- Location: Nipissing District, Ontario
- Coordinates: 46°44′38″N 79°25′53″W﻿ / ﻿46.74389°N 79.43139°W
- Type: Endorheic lake
- Basin countries: Canada
- Max. length: 1.6 km (1.0 mi)
- Max. width: .9 km (0.6 mi)
- Surface elevation: 311 m (1,020 ft)
- Islands: 1

= Boland Lake =

Boland Lake is an endorheic lake in geographic La Salle Township in the Unorganized North Part of Nipissing District in Northeastern Ontario, Canada. It is adjacent to (just east of) the La Salle Lakes and is about 5.5 km northeast of the railway point of Diver, on the Ontario Northland Railway.
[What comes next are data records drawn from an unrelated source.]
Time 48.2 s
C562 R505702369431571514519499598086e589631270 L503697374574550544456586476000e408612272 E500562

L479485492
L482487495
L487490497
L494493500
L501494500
The lake has one, unnamed island.

==Access==
Boland Lake lies on the north side of a tertiary road that leads: from Diver northeast to the community of McLaren's Bay on Lake Timiskaming; or, via a subsequent branching tertiary road, southeast to Ontario Highway 63, at a point about halfway between that highway's crossing over the Jocko River and Lake Timiskaming.

==Recreation==
The Boland Lake campsite of the McConnell Lake Campgrounds is on the southern shore of the lake with road access.